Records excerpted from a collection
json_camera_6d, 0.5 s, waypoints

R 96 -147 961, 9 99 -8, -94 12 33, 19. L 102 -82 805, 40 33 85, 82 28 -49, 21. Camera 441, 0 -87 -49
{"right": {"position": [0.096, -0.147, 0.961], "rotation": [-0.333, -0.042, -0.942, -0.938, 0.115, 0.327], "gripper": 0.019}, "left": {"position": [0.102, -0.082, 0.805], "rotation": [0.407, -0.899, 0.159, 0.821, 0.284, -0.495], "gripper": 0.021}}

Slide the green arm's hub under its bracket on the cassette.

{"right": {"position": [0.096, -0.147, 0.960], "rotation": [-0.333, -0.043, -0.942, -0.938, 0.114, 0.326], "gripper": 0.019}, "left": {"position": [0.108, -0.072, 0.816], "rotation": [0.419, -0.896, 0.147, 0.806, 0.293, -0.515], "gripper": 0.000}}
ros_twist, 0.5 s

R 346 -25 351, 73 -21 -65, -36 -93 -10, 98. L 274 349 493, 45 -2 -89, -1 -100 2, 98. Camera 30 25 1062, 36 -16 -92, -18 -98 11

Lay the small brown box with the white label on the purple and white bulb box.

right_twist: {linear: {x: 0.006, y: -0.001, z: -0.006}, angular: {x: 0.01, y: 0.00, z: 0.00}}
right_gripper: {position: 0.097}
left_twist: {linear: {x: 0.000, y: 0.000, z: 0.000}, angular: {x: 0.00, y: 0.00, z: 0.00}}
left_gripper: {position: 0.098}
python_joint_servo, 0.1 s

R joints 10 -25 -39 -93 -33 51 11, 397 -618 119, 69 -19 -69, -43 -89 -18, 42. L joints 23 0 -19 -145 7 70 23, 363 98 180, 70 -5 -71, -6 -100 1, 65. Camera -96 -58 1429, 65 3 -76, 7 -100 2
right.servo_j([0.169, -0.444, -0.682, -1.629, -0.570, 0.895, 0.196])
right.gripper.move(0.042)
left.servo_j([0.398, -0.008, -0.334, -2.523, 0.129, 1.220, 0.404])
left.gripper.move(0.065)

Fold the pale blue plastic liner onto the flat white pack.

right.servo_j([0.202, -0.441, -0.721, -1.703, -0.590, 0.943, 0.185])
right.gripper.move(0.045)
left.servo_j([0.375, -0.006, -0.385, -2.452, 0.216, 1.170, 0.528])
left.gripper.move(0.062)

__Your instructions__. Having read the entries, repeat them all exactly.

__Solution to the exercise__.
json_camera_6d, 0.5 s, waypoints

R 96 -147 961, 9 99 -8, -94 12 33, 19. L 102 -82 805, 40 33 85, 82 28 -49, 21. Camera 441, 0 -87 -49
{"right": {"position": [0.096, -0.147, 0.961], "rotation": [-0.333, -0.042, -0.942, -0.938, 0.115, 0.327], "gripper": 0.019}, "left": {"position": [0.102, -0.082, 0.805], "rotation": [0.407, -0.899, 0.159, 0.821, 0.284, -0.495], "gripper": 0.021}}

Slide the green arm's hub under its bracket on the cassette.

{"right": {"position": [0.096, -0.147, 0.960], "rotation": [-0.333, -0.043, -0.942, -0.938, 0.114, 0.326], "gripper": 0.019}, "left": {"position": [0.108, -0.072, 0.816], "rotation": [0.419, -0.896, 0.147, 0.806, 0.293, -0.515], "gripper": 0.000}}
ros_twist, 0.5 s

R 346 -25 351, 73 -21 -65, -36 -93 -10, 98. L 274 349 493, 45 -2 -89, -1 -100 2, 98. Camera 30 25 1062, 36 -16 -92, -18 -98 11

Lay the small brown box with the white label on the purple and white bulb box.

right_twist: {linear: {x: 0.006, y: -0.001, z: -0.006}, angular: {x: 0.01, y: 0.00, z: 0.00}}
right_gripper: {position: 0.097}
left_twist: {linear: {x: 0.000, y: 0.000, z: 0.000}, angular: {x: 0.00, y: 0.00, z: 0.00}}
left_gripper: {position: 0.098}
python_joint_servo, 0.1 s

R joints 10 -25 -39 -93 -33 51 11, 397 -618 119, 69 -19 -69, -43 -89 -18, 42. L joints 23 0 -19 -145 7 70 23, 363 98 180, 70 -5 -71, -6 -100 1, 65. Camera -96 -58 1429, 65 3 -76, 7 -100 2
right.servo_j([0.169, -0.444, -0.682, -1.629, -0.570, 0.895, 0.196])
right.gripper.move(0.042)
left.servo_j([0.398, -0.008, -0.334, -2.523, 0.129, 1.220, 0.404])
left.gripper.move(0.065)

Fold the pale blue plastic liner onto the flat white pack.

right.servo_j([0.202, -0.441, -0.721, -1.703, -0.590, 0.943, 0.185])
right.gripper.move(0.045)
left.servo_j([0.375, -0.006, -0.385, -2.452, 0.216, 1.170, 0.528])
left.gripper.move(0.062)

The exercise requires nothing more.